Fundamentals of bioinformatics. Fundamentals of molecular biology: structure of prokaryotic and eukaryotic cells, structure and function of nucleic acids and proteins, replication, transcription and translation. Bioinformatics, definition, field of interest, bioinformatics data. Genomics, genome and methods of genome exploration, PCR, DNA sequencing, genome organization. Proteomics, the proteome and methods for its investigation. Mass spectrometry of proteins. Basics of phylogenetics, methods of constructing phylogenetic trees. Sequence similarity, sequence alignment, related algorithms (IV107, IV108).
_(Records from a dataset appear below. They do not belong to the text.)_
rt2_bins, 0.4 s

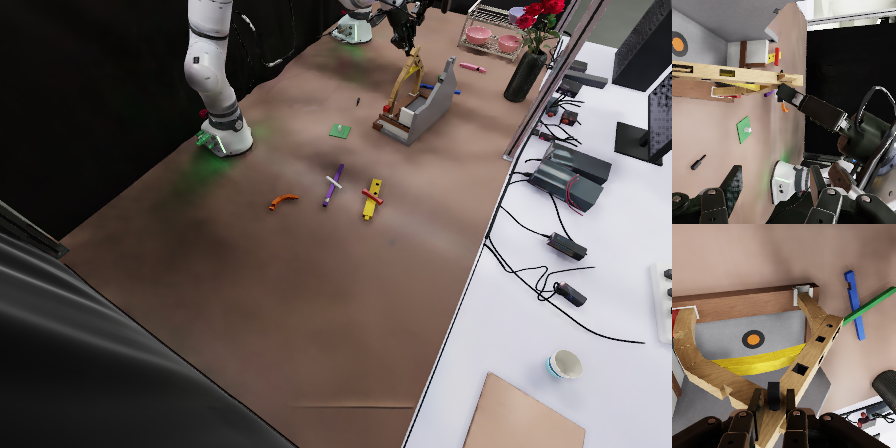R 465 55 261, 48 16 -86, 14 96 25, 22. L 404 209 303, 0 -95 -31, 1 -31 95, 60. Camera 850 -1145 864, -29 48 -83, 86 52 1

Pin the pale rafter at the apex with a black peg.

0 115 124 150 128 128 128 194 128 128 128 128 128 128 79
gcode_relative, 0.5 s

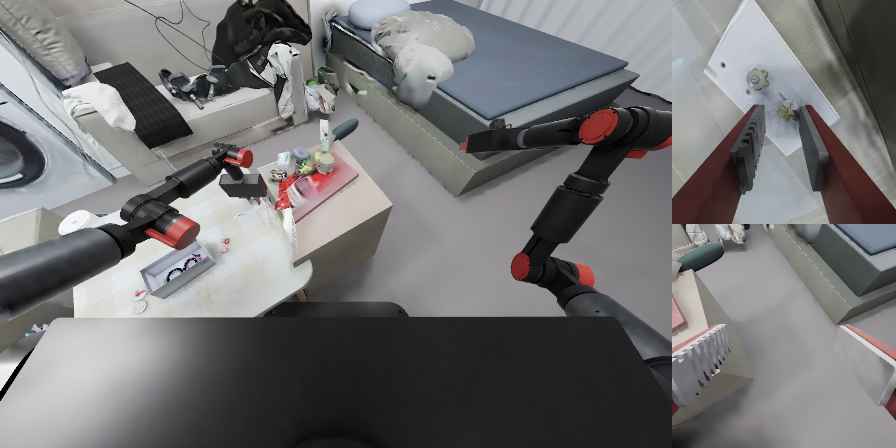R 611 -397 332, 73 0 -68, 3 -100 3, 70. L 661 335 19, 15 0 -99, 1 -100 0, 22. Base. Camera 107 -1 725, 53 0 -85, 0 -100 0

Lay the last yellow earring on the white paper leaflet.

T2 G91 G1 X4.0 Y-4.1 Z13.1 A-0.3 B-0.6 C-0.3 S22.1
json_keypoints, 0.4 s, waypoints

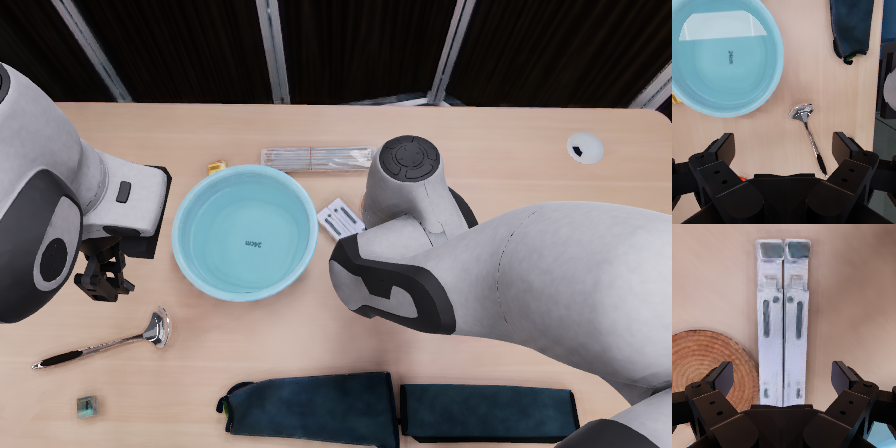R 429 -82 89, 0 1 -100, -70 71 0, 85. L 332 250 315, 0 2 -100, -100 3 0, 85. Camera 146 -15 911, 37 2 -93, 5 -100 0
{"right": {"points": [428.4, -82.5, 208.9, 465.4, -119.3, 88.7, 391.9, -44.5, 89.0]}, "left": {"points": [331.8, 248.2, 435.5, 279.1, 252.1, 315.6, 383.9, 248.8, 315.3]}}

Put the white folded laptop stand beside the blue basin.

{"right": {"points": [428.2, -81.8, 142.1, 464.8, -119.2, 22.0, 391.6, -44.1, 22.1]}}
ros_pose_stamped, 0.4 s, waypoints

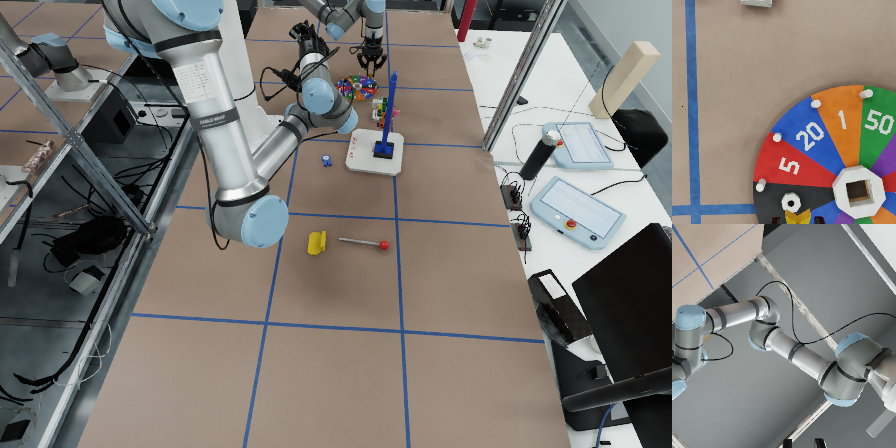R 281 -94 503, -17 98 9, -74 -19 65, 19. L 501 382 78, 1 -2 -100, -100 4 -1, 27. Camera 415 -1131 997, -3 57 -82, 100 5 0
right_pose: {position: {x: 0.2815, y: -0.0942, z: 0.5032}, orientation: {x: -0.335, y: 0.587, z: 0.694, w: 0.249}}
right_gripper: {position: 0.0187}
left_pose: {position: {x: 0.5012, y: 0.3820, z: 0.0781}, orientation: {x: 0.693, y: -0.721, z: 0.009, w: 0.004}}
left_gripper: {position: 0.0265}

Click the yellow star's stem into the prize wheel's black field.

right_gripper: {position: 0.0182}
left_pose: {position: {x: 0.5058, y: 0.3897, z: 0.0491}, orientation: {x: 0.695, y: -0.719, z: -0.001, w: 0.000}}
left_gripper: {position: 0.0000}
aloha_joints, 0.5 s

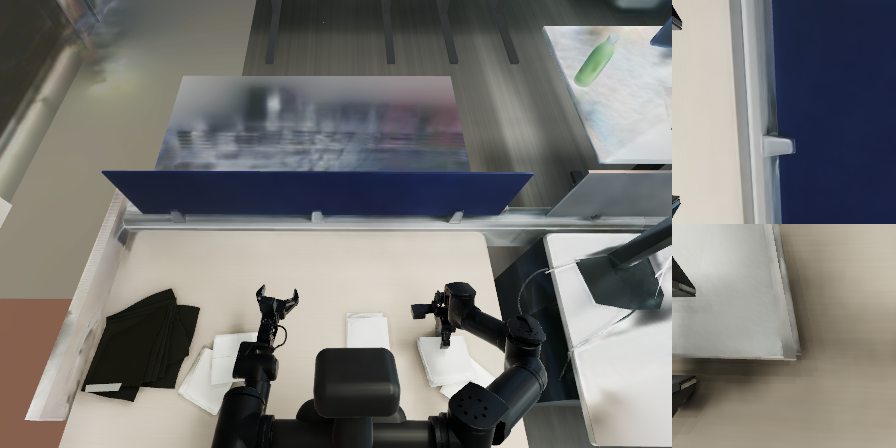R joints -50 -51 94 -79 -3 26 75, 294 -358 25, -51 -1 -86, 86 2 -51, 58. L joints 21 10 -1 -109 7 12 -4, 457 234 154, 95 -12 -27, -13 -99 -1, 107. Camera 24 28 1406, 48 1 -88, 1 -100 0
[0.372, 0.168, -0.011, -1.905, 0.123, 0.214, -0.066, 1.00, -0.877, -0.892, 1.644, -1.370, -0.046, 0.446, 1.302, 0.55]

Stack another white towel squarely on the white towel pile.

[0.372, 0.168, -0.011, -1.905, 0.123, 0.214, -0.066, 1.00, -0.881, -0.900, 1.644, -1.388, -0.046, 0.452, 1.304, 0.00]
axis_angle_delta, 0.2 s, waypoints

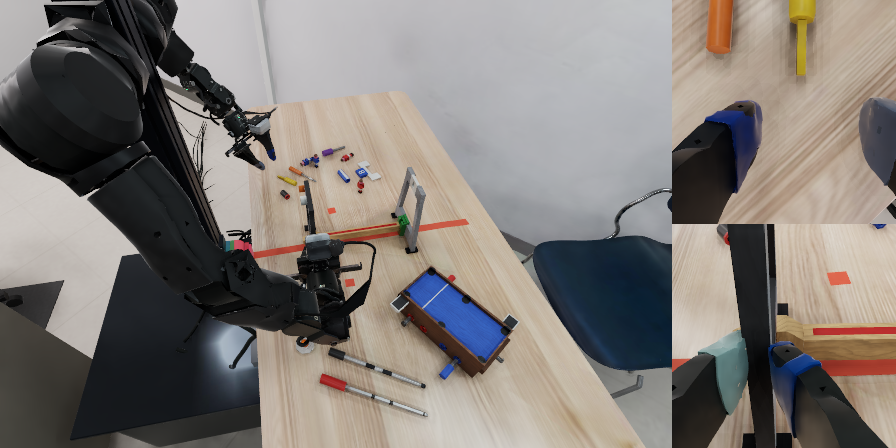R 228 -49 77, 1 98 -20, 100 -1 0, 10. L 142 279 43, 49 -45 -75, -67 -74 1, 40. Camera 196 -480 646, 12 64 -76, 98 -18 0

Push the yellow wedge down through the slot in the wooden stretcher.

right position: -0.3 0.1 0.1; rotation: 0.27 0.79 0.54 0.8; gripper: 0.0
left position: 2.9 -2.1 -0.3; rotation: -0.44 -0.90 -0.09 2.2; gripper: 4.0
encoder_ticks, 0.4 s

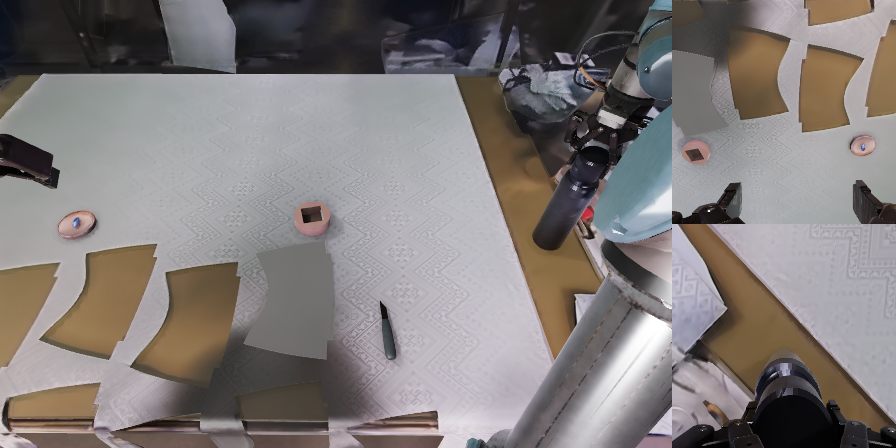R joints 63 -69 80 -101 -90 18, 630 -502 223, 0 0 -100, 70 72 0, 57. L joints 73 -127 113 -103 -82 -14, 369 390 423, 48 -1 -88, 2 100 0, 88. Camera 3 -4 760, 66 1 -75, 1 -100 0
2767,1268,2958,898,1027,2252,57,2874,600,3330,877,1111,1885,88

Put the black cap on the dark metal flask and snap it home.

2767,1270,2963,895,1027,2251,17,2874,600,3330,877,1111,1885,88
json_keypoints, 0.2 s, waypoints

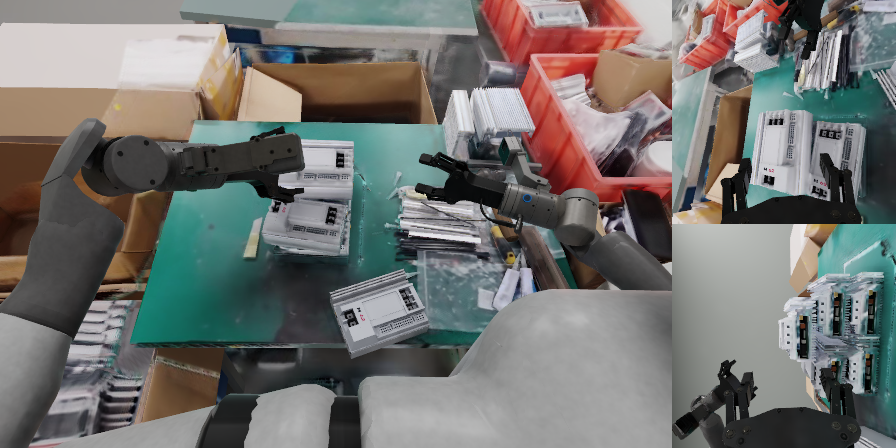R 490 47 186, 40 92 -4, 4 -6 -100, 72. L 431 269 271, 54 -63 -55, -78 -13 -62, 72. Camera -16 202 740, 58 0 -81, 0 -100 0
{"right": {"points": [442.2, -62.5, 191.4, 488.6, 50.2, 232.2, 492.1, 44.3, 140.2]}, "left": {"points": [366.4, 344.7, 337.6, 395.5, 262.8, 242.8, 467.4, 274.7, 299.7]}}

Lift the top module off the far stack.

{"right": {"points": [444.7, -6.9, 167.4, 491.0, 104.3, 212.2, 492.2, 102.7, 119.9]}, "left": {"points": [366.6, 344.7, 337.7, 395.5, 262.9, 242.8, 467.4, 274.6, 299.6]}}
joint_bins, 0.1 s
Advanced bioinformatics methods. Computational tools for genome analysis, in silico gene identification, genome browsers. Biological sequences and information theory. DNA structure, RNA, melting point estimation and Nussin's algorithm. Hidden Markov models and their use in bioinformatics. Advanced techniques for working with NGS data, metagenomics. Sequence motif search and genome annotation. Analysis of protein structures and their prediction from amino acid sequence. (IV108, PV269)
Modeling and analysis of biological processes. Biological model specification: biological networks and pathways, static analysis of biological networks. Modeling and simulation of biological processes. Deterministic continuous model: law of active matter, kinetics of enzymes and gene regulation. Stochastic models: Markov chain continuous time, stochastic Petri nets, Gillespie's algorithm (SSA). Rule-based languages for specification of biological models. Hypothesis specification using temporal logics, model robustness with respect to temporal properties. Qualitative models: Boolean networks and their analysis (PB050, PA054).
Continuous and hybrid systems: system definition, object, model, system. Dynamical system, transition function, system dimension, equations of state. Continuous, discrete, hybrid system. Linear and nonlinear systems, linearization. Stability and stability characterization. System identifiability, parameter estimation. Achievability in hybrid system. Basic concepts of control theory: controllability, observability. (IV120)

Specialization - Natural Language Processing

Natural language processing: corpora, their markup. Automatic morphological and syntactic analysis. Text classification, information extraction. Sentiment analysis, named entity recognition. Recurrent neural networks for language modeling, sequence processing, transformers. Question answering, machine translation. (PA153, IA161)
Language modeling: language model, Noisy Channel methods, Markov models, hidden Markov models (HMMs), smoothing. Neural models like GPT, large language models, prompt engineering, models tuned for dialogue. (PA154)
Computational logic: Complexity and quantifiability of the satisfiability problem. Resolution method in propositional and predicate logic. Prolog language, relational algebra and Datalog. Tableau proofs in propositional, predicate and modal logic. Natural deduction. Inductive inference in propositional and predicate logic. Bisimulation and temporal logics. (IA008)
Probability in computer science: definition of probability space. Random variable, definition and use, Markov and Chebyshev inequalities. Random processes, Markov chains (DTMC and CTMC), invariant distributions, ergodic theorem for DTMC. Information theory (entropy, mutual information), coding theory (Kraft and McMillan theorem, Huffman coding, error channel capacity theorem).